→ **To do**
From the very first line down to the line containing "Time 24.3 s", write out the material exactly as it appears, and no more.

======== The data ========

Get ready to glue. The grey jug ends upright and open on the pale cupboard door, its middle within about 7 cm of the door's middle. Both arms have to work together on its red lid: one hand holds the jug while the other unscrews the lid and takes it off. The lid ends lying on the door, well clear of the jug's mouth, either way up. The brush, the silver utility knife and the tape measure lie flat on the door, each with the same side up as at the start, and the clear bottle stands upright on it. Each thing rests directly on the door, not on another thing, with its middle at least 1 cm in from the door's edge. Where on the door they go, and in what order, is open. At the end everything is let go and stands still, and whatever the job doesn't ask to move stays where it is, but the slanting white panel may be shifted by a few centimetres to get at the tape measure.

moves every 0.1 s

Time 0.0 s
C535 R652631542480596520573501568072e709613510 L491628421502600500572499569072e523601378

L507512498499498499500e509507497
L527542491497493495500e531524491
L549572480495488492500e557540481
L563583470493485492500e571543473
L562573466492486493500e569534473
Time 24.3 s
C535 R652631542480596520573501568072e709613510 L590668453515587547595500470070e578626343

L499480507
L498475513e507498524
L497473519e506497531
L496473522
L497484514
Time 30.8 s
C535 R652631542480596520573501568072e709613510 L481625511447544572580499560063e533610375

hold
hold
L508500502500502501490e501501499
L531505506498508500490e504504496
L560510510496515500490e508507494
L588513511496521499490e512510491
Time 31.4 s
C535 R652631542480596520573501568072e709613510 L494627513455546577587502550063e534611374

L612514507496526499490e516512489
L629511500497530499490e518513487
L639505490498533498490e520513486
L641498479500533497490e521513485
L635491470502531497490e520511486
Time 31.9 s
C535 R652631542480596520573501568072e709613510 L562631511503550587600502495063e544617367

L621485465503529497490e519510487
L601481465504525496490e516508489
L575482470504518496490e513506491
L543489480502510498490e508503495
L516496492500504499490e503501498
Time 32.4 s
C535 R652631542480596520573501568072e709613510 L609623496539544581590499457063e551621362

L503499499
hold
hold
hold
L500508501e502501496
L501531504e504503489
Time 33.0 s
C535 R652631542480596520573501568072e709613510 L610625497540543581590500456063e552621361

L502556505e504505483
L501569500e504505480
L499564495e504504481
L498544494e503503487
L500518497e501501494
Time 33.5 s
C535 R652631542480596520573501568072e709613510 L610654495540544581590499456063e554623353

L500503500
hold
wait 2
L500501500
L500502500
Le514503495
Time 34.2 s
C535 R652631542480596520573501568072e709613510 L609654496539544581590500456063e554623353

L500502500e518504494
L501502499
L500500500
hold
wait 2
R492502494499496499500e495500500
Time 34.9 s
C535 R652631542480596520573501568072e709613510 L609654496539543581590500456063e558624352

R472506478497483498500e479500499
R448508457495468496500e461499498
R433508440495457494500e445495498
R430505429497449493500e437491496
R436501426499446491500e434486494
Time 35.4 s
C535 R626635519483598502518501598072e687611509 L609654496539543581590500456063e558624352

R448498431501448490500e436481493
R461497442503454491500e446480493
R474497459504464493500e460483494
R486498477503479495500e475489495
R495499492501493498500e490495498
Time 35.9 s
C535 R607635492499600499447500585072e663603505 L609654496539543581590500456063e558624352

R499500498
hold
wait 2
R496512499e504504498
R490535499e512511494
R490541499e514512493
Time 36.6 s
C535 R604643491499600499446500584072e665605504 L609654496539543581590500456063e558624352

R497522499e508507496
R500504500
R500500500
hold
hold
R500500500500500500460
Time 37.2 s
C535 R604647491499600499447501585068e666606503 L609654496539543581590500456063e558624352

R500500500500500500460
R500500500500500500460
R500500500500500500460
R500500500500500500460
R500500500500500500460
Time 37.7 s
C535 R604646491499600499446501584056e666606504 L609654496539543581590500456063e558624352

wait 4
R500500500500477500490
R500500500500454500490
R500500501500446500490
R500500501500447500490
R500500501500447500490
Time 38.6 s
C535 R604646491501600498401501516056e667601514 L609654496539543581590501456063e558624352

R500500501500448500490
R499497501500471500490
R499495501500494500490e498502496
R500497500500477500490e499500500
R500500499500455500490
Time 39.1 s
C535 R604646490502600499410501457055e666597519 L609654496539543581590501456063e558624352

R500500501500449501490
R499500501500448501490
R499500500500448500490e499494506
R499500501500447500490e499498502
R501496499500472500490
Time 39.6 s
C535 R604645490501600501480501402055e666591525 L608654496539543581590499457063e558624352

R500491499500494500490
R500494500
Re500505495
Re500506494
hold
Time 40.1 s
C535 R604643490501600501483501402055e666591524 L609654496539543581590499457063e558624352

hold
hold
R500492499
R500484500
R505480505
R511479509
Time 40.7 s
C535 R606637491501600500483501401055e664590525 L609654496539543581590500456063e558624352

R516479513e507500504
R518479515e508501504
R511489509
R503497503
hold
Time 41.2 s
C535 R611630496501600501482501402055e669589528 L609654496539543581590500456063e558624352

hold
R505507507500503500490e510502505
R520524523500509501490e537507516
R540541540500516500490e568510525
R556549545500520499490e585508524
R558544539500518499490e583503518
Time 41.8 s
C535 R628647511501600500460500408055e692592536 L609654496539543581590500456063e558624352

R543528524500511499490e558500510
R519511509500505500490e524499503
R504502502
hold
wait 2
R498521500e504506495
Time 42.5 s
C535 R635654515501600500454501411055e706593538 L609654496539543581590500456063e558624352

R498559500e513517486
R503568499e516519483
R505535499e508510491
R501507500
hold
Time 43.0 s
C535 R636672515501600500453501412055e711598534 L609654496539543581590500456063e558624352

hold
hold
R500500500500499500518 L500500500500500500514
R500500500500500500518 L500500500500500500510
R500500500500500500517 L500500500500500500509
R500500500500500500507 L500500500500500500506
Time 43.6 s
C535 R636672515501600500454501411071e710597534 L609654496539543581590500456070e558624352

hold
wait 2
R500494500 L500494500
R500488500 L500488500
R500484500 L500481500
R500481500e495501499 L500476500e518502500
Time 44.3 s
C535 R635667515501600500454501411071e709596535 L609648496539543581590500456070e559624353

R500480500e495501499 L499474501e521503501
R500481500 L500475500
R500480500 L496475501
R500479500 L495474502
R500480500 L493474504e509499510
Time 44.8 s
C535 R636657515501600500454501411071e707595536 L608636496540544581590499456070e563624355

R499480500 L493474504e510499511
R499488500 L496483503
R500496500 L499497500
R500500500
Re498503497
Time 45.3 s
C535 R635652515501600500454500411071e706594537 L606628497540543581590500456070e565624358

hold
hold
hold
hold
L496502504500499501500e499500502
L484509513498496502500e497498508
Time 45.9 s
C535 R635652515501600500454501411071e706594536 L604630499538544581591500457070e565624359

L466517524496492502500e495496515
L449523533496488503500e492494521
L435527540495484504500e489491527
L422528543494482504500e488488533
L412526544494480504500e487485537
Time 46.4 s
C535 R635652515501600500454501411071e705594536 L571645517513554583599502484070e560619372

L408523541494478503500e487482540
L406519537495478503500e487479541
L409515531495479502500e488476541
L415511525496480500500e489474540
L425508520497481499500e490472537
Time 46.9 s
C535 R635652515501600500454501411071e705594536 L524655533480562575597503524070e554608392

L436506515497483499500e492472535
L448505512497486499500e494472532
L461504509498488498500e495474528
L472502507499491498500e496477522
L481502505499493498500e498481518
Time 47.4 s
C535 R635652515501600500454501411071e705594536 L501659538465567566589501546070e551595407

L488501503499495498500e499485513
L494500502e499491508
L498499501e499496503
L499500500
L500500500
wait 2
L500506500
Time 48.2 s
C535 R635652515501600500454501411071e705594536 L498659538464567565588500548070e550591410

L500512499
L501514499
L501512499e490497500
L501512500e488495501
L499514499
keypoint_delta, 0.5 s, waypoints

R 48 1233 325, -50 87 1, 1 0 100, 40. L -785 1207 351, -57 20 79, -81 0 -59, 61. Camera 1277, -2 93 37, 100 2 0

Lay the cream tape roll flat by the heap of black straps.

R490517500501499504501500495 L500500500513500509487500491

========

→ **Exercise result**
Get ready to glue. The grey jug ends upright and open on the pale cupboard door, its middle within about 7 cm of the door's middle. Both arms have to work together on its red lid: one hand holds the jug while the other unscrews the lid and takes it off. The lid ends lying on the door, well clear of the jug's mouth, either way up. The brush, the silver utility knife and the tape measure lie flat on the door, each with the same side up as at the start, and the clear bottle stands upright on it. Each thing rests directly on the door, not on another thing, with its middle at least 1 cm in from the door's edge. Where on the door they go, and in what order, is open. At the end everything is let go and stands still, and whatever the job doesn't ask to move stays where it is, but the slanting white panel may be shifted by a few centimetres to get at the tape measure.

moves every 0.1 s

Time 0.0 s
C535 R652631542480596520573501568072e709613510 L491628421502600500572499569072e523601378

L507512498499498499500e509507497
L527542491497493495500e531524491
L549572480495488492500e557540481
L563583470493485492500e571543473
L562573466492486493500e569534473
Time 24.3 s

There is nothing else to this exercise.